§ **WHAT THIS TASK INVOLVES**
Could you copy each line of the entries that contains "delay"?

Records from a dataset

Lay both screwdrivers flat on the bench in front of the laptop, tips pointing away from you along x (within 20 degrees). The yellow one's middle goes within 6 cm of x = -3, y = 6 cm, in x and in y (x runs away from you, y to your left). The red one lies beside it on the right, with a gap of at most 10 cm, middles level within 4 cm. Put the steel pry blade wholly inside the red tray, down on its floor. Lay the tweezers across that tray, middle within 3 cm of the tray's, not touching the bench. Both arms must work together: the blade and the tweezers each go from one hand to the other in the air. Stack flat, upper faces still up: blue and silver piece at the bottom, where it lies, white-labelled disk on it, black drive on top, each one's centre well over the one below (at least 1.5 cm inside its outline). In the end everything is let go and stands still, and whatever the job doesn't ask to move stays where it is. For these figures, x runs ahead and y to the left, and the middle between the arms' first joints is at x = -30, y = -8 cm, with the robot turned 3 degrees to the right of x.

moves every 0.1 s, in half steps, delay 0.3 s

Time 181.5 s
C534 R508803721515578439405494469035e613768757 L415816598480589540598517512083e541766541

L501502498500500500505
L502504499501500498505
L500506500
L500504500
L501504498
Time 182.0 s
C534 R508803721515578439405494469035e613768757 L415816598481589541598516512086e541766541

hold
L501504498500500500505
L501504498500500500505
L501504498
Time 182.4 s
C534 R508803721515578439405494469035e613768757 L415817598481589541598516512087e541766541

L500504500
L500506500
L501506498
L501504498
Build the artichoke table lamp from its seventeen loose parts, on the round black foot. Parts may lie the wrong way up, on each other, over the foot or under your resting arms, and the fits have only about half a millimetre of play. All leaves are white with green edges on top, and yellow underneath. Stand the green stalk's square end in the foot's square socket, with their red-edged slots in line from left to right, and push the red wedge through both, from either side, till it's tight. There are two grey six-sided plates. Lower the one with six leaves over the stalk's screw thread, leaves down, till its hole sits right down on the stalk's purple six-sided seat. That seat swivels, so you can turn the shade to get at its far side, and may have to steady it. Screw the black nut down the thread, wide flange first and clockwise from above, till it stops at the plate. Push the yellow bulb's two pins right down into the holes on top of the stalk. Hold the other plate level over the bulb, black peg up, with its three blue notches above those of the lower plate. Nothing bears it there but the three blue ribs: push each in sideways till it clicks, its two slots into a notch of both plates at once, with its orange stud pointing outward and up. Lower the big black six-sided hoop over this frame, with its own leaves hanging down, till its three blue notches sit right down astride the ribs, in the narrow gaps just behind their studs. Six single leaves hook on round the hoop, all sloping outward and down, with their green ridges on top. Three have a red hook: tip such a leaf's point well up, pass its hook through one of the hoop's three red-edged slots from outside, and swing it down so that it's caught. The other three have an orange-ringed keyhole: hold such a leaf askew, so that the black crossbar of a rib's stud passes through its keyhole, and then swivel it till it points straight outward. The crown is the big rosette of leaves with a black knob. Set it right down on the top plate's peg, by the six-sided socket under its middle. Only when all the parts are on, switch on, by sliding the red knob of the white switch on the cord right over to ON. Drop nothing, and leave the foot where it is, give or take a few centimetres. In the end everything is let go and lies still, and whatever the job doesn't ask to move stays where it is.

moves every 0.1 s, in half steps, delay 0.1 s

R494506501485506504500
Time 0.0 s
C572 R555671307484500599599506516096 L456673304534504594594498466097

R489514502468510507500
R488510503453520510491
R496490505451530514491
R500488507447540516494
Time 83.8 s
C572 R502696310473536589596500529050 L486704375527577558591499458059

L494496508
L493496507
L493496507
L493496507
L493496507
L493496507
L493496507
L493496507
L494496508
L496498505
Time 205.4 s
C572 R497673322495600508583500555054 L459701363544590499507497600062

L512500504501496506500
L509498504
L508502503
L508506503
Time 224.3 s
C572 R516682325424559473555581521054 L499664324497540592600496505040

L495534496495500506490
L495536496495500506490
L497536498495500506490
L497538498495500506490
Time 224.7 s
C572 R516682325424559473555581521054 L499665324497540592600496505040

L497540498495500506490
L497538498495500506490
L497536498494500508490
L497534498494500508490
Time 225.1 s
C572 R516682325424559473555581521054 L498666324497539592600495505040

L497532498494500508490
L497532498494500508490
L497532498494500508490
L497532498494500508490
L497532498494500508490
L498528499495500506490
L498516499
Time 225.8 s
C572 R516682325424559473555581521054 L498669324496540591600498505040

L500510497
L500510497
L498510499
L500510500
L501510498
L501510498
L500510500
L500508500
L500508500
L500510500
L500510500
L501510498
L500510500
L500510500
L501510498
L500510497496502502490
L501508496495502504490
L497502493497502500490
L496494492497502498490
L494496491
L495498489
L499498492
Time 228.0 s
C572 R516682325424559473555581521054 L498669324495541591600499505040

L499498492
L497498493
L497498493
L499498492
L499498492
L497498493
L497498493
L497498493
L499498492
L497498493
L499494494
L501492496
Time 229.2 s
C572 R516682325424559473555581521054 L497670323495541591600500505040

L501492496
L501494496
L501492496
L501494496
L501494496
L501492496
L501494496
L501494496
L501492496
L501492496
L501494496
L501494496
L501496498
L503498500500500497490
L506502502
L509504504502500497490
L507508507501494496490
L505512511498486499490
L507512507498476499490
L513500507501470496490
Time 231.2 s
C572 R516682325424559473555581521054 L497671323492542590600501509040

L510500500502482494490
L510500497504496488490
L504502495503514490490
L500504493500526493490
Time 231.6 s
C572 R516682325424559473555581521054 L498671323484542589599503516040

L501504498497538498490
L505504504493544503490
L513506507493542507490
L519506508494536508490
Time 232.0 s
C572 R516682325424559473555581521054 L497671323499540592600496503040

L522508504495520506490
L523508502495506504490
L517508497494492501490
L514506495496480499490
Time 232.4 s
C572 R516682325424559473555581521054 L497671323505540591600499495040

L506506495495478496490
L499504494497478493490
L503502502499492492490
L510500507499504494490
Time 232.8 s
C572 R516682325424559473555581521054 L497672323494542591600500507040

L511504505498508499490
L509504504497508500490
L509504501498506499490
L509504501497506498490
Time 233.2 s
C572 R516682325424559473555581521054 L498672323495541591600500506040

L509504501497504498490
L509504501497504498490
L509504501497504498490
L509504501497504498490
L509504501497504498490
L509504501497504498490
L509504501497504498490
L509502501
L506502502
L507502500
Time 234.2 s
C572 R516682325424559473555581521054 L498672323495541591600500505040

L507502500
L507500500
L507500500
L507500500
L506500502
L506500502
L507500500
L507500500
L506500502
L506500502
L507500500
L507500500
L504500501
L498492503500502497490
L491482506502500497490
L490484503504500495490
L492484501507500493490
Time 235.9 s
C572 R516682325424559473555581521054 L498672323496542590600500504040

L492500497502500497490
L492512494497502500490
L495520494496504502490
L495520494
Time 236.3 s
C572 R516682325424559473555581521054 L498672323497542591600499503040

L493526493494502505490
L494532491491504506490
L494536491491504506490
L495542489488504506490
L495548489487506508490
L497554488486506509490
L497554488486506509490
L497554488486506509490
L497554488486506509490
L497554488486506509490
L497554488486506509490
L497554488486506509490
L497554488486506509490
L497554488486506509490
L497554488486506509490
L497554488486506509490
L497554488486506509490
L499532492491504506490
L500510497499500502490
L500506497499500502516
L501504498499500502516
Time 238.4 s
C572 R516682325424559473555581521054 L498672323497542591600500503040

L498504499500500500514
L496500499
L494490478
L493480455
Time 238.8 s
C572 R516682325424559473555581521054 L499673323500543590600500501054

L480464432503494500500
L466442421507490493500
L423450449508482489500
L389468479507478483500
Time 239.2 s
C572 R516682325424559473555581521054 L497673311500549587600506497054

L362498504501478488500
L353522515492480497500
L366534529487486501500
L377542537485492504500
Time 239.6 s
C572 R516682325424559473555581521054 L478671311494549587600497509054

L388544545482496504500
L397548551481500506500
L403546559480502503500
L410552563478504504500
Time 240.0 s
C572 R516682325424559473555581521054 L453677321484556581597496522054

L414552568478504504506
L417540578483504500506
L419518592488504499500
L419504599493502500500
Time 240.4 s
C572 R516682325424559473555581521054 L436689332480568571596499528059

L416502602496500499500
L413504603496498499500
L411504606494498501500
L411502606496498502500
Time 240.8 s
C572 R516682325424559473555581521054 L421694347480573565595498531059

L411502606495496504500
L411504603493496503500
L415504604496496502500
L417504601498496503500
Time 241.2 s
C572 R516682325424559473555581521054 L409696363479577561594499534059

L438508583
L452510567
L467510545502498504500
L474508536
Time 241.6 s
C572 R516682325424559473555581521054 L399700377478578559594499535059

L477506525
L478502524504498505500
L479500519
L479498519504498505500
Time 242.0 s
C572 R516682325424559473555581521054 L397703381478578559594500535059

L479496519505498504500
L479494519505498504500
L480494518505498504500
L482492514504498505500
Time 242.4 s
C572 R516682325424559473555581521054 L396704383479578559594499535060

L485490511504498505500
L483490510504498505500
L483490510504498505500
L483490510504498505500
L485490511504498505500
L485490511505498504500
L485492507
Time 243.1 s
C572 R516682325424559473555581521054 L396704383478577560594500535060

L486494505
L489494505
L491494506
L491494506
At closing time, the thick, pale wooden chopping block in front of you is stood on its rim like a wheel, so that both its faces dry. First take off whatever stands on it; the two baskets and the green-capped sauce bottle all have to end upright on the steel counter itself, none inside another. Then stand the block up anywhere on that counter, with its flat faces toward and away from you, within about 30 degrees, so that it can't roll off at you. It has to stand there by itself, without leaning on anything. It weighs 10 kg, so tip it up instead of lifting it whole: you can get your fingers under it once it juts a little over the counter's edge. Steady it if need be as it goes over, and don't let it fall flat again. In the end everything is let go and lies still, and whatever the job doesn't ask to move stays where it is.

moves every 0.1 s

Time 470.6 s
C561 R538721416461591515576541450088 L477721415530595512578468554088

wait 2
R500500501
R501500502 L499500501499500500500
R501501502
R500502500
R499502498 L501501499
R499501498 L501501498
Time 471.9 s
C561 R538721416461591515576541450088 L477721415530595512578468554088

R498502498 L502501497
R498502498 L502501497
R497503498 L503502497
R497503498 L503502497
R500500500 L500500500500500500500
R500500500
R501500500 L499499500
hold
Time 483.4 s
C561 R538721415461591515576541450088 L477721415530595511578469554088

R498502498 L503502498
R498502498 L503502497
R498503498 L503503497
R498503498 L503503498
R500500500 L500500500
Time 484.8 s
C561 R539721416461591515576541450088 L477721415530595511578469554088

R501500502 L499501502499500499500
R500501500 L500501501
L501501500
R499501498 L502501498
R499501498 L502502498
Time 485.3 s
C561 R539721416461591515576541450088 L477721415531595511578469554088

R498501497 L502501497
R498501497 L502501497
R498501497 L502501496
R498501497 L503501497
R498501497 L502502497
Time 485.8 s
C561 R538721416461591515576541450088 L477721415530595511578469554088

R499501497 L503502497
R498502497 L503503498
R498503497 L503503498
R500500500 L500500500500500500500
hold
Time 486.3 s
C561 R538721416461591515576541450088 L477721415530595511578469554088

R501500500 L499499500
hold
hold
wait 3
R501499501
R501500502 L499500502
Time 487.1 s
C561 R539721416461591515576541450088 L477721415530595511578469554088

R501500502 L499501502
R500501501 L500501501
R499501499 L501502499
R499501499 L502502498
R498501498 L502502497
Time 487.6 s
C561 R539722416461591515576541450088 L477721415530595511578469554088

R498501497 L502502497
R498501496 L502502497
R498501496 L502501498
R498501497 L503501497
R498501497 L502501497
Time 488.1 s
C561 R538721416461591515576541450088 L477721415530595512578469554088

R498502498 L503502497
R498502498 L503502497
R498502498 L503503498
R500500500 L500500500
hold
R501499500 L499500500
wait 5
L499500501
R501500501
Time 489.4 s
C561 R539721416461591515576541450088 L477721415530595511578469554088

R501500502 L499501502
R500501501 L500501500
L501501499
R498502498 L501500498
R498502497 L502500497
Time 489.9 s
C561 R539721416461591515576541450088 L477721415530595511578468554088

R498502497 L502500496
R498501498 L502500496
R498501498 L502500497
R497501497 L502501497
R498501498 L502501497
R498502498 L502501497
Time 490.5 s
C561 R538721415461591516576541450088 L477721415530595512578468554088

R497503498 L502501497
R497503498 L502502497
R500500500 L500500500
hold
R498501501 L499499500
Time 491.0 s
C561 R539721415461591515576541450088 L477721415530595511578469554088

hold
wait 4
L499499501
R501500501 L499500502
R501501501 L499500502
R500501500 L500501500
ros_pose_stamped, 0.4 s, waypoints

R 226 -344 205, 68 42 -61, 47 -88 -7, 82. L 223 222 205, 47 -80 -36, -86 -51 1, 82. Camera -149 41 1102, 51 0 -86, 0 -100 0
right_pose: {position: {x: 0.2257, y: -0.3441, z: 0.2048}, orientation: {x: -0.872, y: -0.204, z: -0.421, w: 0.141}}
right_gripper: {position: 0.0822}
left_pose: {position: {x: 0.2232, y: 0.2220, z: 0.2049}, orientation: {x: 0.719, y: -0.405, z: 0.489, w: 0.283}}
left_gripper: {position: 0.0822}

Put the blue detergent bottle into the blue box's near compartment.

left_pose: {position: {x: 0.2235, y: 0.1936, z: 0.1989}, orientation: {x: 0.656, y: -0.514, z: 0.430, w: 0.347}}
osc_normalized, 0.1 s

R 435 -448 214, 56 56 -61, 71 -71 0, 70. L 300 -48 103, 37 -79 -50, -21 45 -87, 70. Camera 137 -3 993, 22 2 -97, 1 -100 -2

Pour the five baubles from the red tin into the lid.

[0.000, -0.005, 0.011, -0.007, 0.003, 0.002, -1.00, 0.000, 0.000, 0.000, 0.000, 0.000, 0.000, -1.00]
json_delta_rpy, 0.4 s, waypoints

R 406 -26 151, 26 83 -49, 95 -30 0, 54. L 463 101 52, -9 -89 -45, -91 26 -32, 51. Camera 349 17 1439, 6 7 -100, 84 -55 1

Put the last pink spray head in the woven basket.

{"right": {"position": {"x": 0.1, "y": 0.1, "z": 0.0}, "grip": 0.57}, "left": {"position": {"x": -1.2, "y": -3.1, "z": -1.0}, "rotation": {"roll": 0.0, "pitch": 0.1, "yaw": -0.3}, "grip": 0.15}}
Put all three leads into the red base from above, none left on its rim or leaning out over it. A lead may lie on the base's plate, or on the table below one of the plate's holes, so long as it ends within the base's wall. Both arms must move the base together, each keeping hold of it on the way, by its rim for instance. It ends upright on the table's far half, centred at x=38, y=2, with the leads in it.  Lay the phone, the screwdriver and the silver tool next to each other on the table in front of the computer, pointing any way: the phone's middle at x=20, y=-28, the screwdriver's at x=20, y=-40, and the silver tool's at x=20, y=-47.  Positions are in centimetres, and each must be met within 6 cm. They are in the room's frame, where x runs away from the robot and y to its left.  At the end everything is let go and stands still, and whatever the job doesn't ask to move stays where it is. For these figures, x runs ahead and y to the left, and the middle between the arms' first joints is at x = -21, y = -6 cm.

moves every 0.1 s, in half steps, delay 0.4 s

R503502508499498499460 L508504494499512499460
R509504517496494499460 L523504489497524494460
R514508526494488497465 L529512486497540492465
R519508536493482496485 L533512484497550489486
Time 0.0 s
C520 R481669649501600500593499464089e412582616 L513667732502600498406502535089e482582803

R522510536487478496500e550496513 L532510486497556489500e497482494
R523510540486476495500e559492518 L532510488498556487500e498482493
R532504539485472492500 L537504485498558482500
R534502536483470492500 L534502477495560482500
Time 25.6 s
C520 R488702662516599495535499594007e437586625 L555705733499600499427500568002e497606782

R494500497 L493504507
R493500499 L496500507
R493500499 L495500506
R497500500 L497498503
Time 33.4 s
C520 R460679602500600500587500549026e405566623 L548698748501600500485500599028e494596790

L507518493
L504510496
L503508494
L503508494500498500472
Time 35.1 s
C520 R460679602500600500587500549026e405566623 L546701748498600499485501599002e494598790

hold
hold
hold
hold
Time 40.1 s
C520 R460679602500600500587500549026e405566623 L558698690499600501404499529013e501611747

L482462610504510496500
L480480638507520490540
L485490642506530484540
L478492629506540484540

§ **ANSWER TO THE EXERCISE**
moves every 0.1 s, in half steps, delay 0.3 s
moves every 0.1 s, in half steps, delay 0.1 s
moves every 0.1 s, in half steps, delay 0.4 s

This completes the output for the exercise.